Riccardo Canevari, CEO and Managing Director
“Dosing of the first patient in the Phase 1/2a trial of 177Lu-BetaBart marks an important milestone for Radiopharm, as this is the first radiotherapeutic agent from our joint venture to enter the clinic. 177Lu-BetaBart has the potential to become a highly differentiated radiotherapeutic for patients with aggressive advanced solid tumours.”
What is B7-H3 and why does it matter for cancer treatment?
B7-H3 is an immune checkpoint molecule that is overexpressed across several tumour types and has emerged as a compelling target for antibody-based cancer immunotherapy. In healthy tissue, it plays a role in controlling inflammation, but cancer cells frequently overexpress this protein to evade immune detection and destruction. The 4Ig isoform of B7-H3 is the specific variant targeted by 177Lu-BetaBart.

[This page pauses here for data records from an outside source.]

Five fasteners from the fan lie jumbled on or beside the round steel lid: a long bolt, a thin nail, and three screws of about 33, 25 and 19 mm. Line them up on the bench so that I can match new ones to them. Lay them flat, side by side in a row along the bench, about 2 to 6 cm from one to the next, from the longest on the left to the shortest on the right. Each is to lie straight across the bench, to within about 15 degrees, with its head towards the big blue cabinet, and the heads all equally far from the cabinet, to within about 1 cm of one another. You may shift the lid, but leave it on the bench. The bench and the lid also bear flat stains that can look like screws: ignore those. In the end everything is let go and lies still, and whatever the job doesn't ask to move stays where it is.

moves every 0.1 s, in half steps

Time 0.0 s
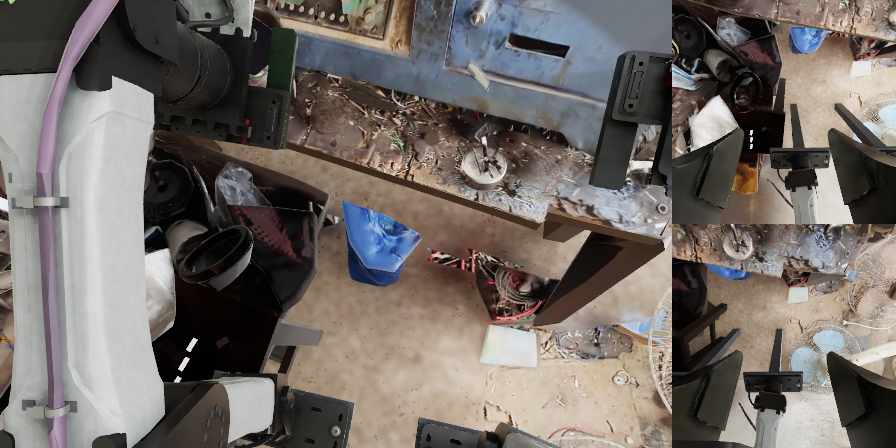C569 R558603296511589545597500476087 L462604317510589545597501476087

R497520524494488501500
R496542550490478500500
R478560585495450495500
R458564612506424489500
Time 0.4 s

The therapy operates through a targeted radiotherapeutic mechanism:
- An engineered monoclonal antibody binds specifically to the 4Ig isoform of B7-H3
- The antibody carries lutetium-177, a radioactive isotope that emits beta radiation
- Once bound to cancer cells, the radiation damages tumour DNA while minimising exposure to surrounding healthy tissue
B7-H3 overexpression has been documented across multiple solid tumour types, creating potential applicability beyond single-indication therapies. This broad expression profile supports the trial’s design to evaluate efficacy across ten different cancer types.

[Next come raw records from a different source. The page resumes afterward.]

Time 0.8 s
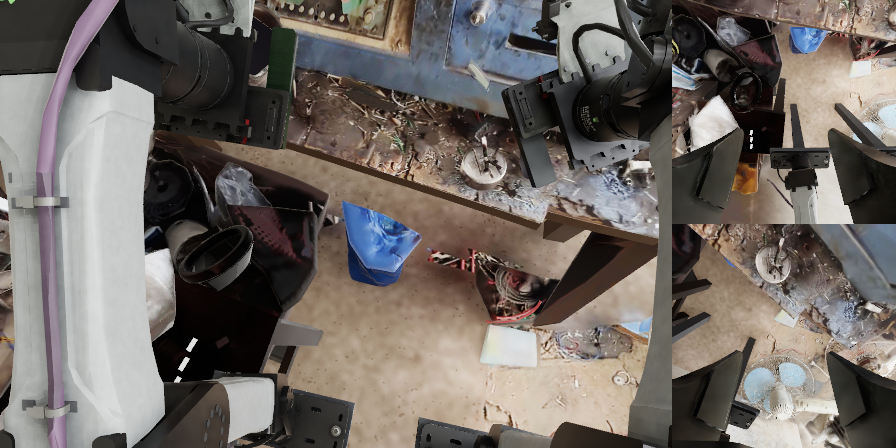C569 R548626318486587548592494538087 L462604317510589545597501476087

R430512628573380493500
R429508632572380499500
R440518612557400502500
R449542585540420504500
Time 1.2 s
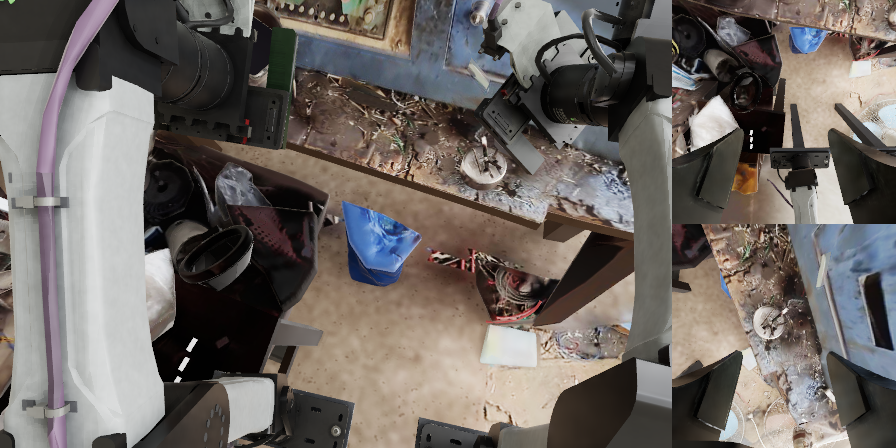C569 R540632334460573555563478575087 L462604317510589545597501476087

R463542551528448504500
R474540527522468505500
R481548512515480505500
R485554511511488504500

Preclinical evidence supporting clinical advancement
Multiple preclinical studies of 177Lu-BetaBart demonstrated tumour shrinkage and prolonged survival in animal models treated with the radiotherapeutic agent. This evidence supported the FDA’s decision to grant IND clearance and enabled progression to human clinical testing.
The preclinical data showed the therapy successfully targeted the specific 4Ig isoform of B7-H3, with research indicating potential efficacy across prostate, pancreatic, breast and other solid tumours.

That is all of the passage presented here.